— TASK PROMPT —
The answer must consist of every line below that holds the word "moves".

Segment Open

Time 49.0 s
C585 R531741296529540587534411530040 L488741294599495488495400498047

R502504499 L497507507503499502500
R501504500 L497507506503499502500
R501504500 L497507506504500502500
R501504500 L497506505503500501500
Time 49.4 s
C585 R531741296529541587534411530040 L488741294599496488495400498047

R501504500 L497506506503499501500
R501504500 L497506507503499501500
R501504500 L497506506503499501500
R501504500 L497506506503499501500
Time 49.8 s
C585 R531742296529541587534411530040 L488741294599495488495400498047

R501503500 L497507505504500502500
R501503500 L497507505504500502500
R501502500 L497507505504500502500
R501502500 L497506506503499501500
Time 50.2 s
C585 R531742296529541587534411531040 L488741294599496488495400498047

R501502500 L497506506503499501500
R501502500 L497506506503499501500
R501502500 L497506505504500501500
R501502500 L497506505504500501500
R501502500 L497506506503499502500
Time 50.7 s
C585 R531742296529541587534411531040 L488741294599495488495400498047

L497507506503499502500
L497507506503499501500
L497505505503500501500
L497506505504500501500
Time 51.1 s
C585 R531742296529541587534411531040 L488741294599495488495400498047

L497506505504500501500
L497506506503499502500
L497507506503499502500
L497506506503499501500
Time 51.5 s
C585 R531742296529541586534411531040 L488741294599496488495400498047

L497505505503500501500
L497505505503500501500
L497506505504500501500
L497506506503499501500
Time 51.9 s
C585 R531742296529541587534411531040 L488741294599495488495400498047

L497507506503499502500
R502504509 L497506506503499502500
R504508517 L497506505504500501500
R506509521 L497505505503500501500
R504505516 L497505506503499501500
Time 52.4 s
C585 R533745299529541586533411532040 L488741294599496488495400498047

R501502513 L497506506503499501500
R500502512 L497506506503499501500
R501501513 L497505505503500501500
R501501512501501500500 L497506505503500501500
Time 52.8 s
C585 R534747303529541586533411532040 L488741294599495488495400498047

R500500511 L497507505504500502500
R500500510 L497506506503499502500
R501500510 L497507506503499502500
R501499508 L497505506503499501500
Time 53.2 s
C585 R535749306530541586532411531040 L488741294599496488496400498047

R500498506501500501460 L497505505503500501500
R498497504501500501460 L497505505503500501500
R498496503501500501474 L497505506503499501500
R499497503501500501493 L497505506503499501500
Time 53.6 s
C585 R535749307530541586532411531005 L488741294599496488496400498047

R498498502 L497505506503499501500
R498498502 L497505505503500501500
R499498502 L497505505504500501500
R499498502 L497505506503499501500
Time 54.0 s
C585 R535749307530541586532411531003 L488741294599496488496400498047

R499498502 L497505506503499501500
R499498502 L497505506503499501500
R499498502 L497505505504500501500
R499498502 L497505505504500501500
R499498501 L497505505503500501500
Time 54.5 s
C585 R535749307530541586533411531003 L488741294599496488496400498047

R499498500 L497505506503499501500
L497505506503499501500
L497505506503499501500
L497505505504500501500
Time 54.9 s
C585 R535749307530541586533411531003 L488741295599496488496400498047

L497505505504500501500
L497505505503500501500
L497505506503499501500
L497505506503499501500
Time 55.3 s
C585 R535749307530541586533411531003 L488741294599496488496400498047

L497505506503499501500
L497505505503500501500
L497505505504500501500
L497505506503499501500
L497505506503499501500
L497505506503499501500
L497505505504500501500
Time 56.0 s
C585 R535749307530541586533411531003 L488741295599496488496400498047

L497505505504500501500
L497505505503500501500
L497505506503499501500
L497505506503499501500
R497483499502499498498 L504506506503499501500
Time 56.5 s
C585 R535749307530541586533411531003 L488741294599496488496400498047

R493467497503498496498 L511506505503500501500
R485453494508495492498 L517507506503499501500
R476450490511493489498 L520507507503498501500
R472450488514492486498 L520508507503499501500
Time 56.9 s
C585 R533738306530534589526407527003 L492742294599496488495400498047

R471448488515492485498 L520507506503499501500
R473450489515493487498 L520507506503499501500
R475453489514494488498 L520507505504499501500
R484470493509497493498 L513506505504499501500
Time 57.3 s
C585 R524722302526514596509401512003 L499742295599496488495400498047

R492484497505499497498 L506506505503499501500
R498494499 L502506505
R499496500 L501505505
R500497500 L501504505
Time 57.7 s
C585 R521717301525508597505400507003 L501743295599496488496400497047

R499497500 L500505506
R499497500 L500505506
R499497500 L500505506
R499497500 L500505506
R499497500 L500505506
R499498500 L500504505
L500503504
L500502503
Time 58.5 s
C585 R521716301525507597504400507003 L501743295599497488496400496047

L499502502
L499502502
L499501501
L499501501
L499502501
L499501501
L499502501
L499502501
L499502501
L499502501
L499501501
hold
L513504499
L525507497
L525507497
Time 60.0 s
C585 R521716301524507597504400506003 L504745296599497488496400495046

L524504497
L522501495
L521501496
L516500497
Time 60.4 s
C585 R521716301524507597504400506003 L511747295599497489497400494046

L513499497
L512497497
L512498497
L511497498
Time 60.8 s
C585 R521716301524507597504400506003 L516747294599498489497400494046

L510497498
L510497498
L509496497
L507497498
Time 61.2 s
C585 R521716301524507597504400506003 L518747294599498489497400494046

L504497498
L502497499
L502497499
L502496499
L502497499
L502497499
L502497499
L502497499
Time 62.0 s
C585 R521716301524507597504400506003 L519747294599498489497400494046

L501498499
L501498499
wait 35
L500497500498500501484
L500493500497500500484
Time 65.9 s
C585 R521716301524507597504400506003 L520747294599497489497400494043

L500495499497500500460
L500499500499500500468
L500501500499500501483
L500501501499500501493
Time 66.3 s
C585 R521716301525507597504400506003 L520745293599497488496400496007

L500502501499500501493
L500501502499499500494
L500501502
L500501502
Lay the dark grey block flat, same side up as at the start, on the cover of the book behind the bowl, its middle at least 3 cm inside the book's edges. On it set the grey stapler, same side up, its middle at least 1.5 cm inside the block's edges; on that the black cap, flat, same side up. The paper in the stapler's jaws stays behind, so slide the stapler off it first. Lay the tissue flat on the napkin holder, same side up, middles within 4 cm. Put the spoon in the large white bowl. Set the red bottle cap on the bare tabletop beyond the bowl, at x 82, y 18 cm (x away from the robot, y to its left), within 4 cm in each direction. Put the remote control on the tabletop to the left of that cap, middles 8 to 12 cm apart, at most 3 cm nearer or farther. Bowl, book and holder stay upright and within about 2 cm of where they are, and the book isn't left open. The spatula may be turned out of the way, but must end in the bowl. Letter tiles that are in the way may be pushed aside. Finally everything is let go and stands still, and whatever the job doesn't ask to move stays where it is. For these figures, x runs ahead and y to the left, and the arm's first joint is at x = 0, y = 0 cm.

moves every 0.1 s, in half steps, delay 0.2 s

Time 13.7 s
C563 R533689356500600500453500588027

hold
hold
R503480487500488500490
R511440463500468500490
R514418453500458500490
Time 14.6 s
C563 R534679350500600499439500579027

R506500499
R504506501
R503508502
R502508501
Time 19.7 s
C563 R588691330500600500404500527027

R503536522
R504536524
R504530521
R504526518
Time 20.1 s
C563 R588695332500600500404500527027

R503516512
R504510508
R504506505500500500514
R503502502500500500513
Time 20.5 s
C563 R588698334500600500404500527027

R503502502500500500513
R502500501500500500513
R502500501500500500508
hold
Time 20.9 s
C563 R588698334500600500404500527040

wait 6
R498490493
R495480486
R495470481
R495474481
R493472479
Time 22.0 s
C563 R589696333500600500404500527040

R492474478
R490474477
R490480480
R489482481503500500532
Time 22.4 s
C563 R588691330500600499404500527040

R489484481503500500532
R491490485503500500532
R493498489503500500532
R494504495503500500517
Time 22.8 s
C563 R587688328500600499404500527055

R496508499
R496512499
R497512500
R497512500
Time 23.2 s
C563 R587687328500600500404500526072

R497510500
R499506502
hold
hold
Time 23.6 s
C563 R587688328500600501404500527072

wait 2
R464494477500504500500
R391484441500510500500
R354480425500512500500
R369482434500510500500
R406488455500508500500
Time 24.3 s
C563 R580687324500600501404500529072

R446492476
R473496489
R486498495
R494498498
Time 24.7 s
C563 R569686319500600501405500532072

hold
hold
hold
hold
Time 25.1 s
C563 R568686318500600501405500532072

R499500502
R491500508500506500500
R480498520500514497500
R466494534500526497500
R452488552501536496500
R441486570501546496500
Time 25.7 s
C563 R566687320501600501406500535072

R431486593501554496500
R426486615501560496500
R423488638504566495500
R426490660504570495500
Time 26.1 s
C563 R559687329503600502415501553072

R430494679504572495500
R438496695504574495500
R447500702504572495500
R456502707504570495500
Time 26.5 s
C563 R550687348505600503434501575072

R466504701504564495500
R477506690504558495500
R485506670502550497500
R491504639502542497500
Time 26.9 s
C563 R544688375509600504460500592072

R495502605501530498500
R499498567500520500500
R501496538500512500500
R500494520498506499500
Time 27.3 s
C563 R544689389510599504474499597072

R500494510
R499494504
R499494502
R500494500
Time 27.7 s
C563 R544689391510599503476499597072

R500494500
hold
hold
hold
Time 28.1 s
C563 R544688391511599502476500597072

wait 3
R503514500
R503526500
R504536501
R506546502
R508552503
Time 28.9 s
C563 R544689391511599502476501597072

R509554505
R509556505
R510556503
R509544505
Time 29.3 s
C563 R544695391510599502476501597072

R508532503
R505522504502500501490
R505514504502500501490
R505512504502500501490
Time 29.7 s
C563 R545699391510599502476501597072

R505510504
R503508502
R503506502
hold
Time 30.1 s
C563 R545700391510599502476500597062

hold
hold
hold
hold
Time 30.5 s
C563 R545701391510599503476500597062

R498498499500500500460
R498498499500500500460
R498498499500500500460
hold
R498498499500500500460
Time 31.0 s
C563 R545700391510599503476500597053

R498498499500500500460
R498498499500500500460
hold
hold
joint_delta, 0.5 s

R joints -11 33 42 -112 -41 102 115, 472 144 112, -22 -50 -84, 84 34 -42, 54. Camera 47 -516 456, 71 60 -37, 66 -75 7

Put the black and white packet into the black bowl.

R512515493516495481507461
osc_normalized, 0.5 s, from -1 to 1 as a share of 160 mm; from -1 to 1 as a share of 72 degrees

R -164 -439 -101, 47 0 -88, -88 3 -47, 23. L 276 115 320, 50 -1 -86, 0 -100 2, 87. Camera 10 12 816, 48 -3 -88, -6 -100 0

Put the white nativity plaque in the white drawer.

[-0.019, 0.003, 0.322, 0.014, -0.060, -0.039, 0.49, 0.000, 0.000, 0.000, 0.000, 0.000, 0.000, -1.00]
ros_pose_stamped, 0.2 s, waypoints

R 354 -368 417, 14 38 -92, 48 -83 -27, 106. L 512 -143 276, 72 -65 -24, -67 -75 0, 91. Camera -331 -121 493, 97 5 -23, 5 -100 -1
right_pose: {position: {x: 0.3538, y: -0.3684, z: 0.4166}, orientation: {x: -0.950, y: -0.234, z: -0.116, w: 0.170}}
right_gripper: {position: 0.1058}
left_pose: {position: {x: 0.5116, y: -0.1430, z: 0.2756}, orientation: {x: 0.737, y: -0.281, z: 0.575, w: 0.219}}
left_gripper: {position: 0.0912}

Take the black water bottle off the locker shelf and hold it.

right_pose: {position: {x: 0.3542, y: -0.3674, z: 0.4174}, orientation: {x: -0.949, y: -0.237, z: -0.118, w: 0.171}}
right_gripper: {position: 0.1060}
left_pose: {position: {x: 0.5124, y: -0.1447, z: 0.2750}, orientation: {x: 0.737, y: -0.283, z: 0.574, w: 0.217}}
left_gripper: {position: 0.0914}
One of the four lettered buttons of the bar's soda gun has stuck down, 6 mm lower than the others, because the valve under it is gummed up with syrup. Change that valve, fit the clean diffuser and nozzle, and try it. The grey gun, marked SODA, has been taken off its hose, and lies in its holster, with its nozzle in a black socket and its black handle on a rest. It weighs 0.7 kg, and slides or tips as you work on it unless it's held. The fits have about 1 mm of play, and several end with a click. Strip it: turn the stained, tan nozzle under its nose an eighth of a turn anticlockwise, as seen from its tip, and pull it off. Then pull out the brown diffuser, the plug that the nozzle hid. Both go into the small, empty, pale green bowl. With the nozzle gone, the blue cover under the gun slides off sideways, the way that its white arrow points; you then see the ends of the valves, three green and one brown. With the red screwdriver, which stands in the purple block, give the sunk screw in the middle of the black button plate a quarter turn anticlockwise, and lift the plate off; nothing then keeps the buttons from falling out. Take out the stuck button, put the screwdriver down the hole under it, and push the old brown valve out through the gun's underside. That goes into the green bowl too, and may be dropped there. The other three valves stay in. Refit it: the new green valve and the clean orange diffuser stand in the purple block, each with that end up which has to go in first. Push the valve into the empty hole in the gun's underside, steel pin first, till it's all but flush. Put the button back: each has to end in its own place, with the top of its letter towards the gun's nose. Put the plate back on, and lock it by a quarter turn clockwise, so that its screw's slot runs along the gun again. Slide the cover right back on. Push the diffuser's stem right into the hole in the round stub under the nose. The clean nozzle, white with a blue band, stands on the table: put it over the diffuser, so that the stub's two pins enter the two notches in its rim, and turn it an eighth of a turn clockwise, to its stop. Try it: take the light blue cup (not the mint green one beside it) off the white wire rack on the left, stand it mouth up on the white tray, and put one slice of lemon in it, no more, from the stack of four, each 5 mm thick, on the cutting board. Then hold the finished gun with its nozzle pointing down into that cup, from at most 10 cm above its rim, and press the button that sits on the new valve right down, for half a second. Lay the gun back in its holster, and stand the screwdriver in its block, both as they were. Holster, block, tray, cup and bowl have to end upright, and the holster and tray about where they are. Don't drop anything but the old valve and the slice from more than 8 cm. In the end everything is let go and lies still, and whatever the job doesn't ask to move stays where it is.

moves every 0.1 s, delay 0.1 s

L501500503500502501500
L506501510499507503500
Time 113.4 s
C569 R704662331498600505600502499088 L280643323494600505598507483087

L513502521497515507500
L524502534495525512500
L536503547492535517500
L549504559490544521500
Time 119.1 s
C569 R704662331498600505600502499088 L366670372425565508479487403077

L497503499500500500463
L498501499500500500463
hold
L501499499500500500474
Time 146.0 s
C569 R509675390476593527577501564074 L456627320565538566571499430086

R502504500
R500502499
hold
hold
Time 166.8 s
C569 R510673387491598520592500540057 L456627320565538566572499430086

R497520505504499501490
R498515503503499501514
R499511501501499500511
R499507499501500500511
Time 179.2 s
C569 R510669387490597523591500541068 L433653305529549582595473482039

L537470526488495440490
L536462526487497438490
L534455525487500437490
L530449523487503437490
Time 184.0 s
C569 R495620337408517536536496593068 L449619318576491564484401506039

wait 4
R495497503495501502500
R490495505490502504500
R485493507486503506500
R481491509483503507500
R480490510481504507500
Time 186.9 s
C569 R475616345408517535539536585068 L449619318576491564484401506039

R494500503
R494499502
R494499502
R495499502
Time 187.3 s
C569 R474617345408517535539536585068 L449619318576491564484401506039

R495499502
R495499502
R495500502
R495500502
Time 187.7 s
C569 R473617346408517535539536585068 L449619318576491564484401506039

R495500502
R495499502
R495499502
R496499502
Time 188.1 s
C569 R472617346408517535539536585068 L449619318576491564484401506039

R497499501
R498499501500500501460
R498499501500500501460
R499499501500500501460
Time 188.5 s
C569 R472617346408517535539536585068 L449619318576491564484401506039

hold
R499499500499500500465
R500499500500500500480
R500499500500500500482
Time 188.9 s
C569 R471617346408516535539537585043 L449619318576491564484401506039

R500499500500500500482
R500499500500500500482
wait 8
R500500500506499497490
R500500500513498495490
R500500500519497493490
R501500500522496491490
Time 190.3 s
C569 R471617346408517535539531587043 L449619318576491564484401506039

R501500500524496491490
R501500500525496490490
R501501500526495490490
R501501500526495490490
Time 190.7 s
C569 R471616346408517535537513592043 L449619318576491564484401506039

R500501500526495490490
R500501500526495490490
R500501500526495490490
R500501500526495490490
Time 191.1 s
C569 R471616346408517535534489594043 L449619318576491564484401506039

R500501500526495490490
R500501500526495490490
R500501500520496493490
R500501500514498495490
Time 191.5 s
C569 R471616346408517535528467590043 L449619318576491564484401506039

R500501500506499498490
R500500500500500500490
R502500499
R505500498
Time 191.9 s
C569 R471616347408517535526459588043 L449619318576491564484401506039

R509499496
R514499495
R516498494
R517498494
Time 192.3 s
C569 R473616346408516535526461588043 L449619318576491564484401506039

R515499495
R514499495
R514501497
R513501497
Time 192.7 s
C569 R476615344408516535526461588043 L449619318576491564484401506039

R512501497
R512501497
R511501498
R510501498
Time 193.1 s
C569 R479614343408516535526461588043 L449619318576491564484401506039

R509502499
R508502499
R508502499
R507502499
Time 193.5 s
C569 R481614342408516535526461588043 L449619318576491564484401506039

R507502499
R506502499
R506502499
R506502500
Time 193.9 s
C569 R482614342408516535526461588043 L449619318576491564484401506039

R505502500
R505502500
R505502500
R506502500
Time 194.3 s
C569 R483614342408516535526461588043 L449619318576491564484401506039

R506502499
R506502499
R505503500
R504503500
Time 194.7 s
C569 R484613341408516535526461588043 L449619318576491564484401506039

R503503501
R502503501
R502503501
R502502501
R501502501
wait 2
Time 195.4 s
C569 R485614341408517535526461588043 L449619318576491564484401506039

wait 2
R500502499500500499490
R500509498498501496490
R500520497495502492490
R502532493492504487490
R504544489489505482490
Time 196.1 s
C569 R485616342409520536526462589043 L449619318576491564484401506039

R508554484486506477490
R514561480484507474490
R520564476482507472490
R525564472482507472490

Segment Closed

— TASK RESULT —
moves every 0.1 s, in half steps, delay 0.2 s
moves every 0.1 s, delay 0.1 s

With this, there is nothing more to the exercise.